Une des raisons majeures de ce qui sera le dernier déménagement de la collection est lié, en fait, pour Dubuffet, à la recherche de l’"anti-musée idéal", propice à sa vision et à sa mission:  le prolongement de l'action de collecte, de découverte et d’étude de cette collection.

Il est par ailleurs également temps pour lui de réfléchir à une conservation différente de la collection, à sa sauvegarde et à son accessibilité dans le temps en utilisant les "moyens et techniques muséaux."

C'est le point culminant d'une réflexion ambivalente sur l'institutionnalisation de l'art Brut que cet homme a du mener tout au long de son travail:

Lui qui après avoir refusé la culture occidentale, les critiques et les écoles d'Art, va finalement faire l'effort d'accorder un statut artistique aux créations de l'art Brut.

Il s'agit alors de comprendre quelle structure «muséale» il souhaite imaginer pour l'Art Brut: structure qui répondrait aux paradoxes de la collection et ne serait pas une "morgue d'embaumement".

"Mettre l’Art Brut en musée, le gratifier de surcroît des derniers raffinements techniques de conservation et de sécurité, c’était une incongruité, certes, un peu comme d’introduire un clochard dans un palace, mais une incongruité provocatrice qui, bien loin de “récupérer” l’Art Brut, revenait à mettre le musée en crise"  Michel Thévoz

Intérieur de La Collection de l'Art Brut à Lausanne 2014 (en) CC

Intérieur de La Collection de l'Art Brut à Lausanne 2014 (en) CC

Et c'est en effet à Lausanne que Dubuffet trouvera ses solutions, dans le Château de Beaulieu, ainsi que dans la personne de Michel Thevoz, premier conservateur historique de la collection  :

Le lieu est à l'opposé du "musée-vedette", les murs sont noirs, l'accrochage, sans artifice, est chargé et plonge le visiteur dans la découverte et la contemplation sans se voir imposer une quelconque hiérarchie entre les créations.

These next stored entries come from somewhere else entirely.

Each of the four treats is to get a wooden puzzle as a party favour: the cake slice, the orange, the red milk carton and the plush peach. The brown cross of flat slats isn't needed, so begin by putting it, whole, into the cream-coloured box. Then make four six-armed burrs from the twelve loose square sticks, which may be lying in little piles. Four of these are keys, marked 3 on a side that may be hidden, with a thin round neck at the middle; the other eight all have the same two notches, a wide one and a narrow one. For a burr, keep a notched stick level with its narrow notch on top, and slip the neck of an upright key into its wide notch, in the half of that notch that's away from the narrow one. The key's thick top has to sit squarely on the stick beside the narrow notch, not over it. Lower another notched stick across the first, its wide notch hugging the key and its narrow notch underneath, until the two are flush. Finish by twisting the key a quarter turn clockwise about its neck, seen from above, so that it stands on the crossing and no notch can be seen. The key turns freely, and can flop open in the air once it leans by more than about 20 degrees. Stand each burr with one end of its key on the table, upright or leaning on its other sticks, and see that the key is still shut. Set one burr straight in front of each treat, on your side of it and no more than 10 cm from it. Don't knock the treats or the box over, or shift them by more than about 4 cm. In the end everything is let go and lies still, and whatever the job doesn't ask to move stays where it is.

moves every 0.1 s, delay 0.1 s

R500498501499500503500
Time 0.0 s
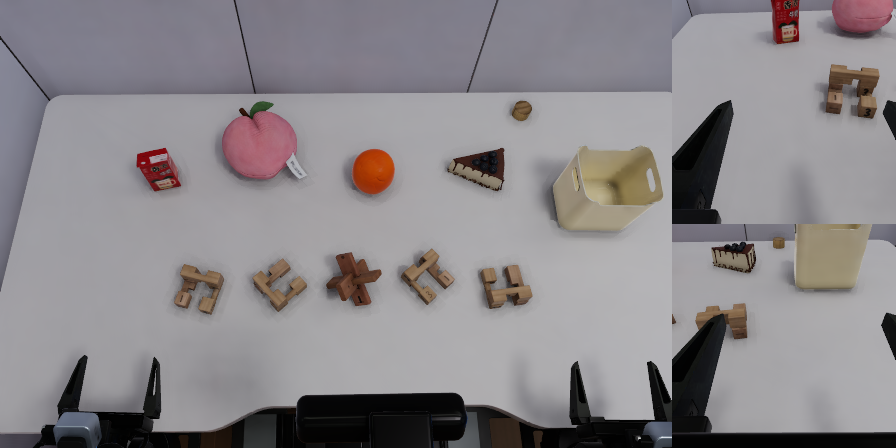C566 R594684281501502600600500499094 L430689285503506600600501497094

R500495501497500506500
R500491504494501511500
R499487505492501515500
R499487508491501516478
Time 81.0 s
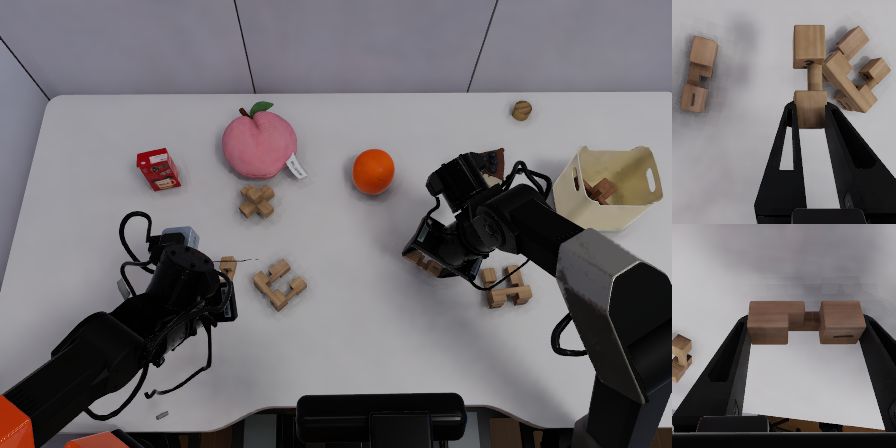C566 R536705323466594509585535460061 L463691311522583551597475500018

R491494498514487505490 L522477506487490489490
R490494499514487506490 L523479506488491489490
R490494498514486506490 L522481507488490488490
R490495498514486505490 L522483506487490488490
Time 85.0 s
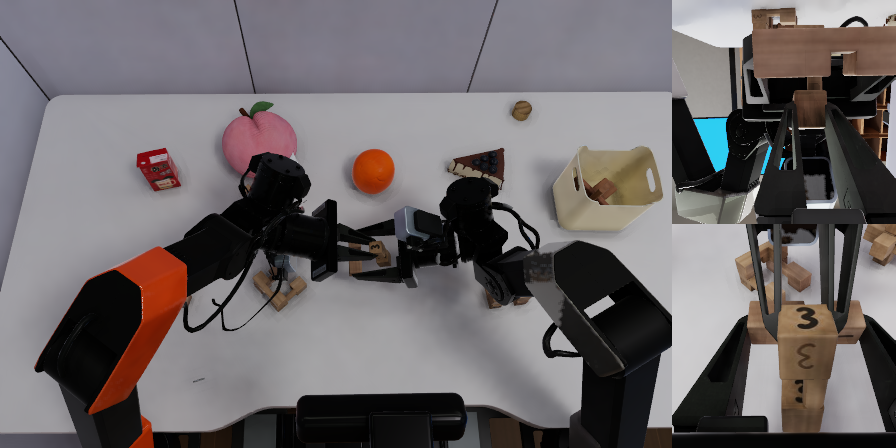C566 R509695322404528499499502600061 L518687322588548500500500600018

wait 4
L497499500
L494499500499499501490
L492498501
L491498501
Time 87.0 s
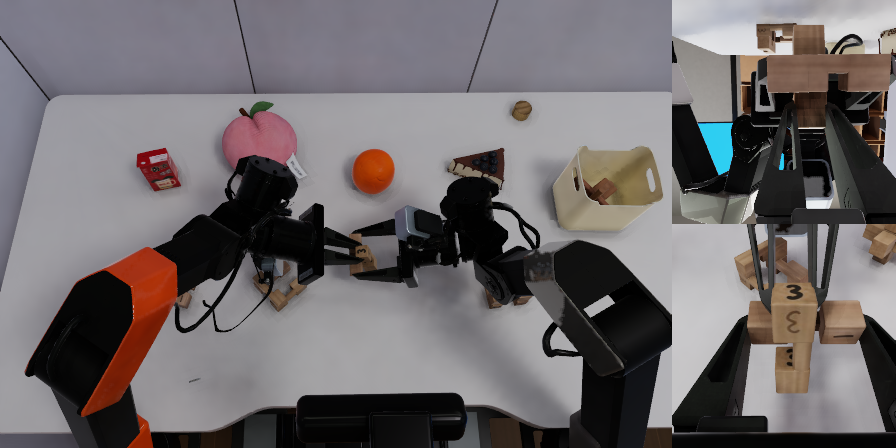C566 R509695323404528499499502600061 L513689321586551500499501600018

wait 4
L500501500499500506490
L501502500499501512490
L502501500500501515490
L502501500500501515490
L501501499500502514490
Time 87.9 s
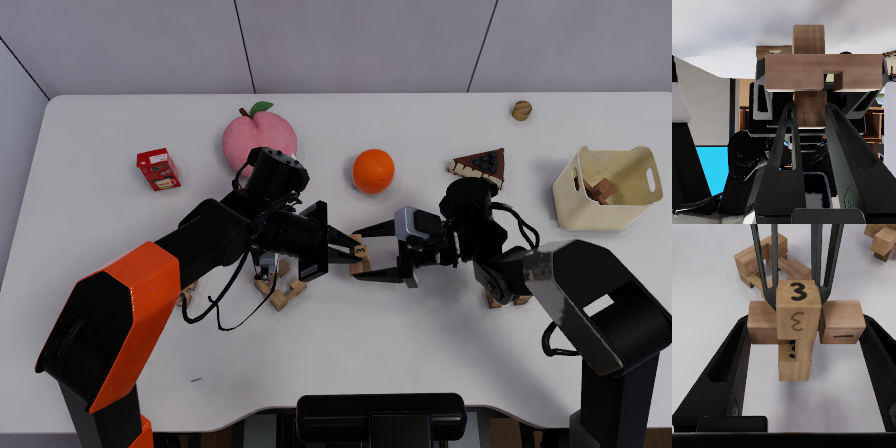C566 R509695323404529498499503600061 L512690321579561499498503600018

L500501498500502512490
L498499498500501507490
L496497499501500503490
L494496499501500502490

Les notices et textes ne sont pas rédigés par des historiens d'Art. Ce sont des éléments biographiques et des comptes-rendus d'investigations réalisés auprès des artistes et de leurs proches afin de contextualiser la création et son auteur.

Finalement ce déplacement à Lausanne permettra à Dubuffet et à Michel Thevoz de forcer le regard du public sur la collection selon leurs termes mais sur le terrain de la culture "officielle".